Weltmeister, Weltfußballer, Rekordnationalspieler – es gibt wenige deutsche Fußballer, die in ihrer Karriere mehr erreicht haben als Lothar Matthäus. Doch die sportlichen Erfolge rücken in der öffentlichen Wahrnehmung gern in den Hintergrund.

Denn die Schlagzeilen, die sein Privatleben produziert, gemischt mit der Häme über den fehlenden Erfolg als Trainer garantieren sichere mediale Aufmerksamkeit; übrigens ein wiederkehrendes Muster in den deutschen Medien bei der Berichterstattung über ehemalige Sportgrößen.

Man frage nach bei Boris Becker. Um das Rauschen im Blätterwald soll es aber hier aber nur am Rande gehen, wir kümmern uns hauptsächlich um die Frage wie gut Lothar Matthäus zu seiner aktiven Zeit auf dem Platz war.

 

Von Herzogenaurach in die weite Welt

Lothar Herbert Matthäus begann noch klassisch bei seinem Heimat- und Jugendverein, dem 1. FC Herzogenaurach in der Landesliga und nicht wie heutzutage üblich in einem Internat.

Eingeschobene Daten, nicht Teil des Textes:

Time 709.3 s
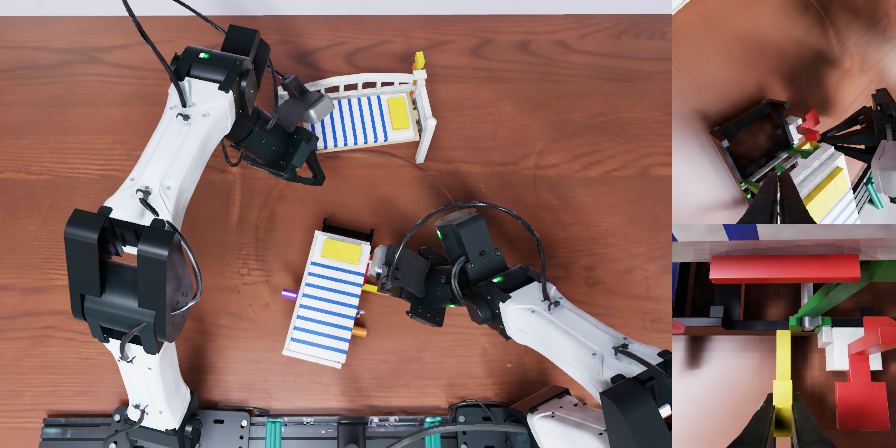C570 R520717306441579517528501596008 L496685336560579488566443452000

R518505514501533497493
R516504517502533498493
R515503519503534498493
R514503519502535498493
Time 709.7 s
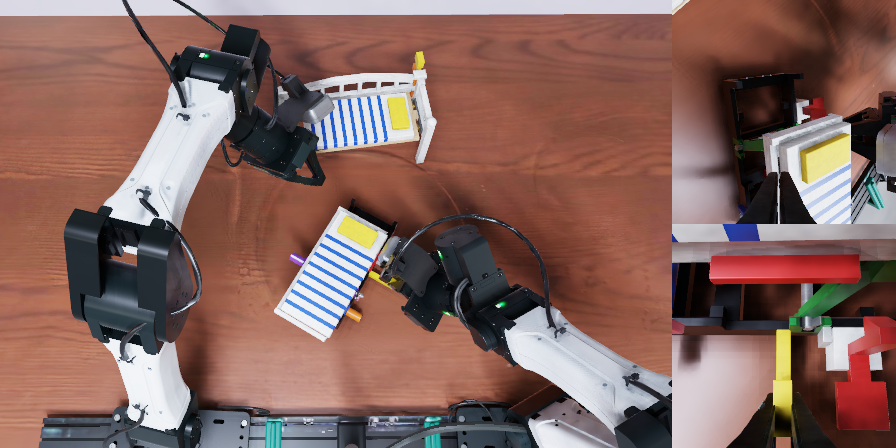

Er wechselte dann bereits (oder aus heutiger Sicht: erst) mit 18 Jahren nach Mönchengladbach in die Bundesliga und spielte sich dort in der „Fohlen-Elf“ unter Trainer Jupp Heynckes schnell fest. Im Mittelfeld entwickelte er sich dank seines Tempos schnell zu einem Antreiber.

Matthäus war zu Beginn seiner Karriere weder klassischer Spielmacher noch Vorstopper noch Flügelflitzer, sondern am ehesten das was man heute wohl als einen Achter bezeichnen würde. Gern kam er mit Anlauf aus der Tiefe, um dann seine Schnelligkeit, Ballkontrolle und Dribbelfähigkeiten auszuspielen.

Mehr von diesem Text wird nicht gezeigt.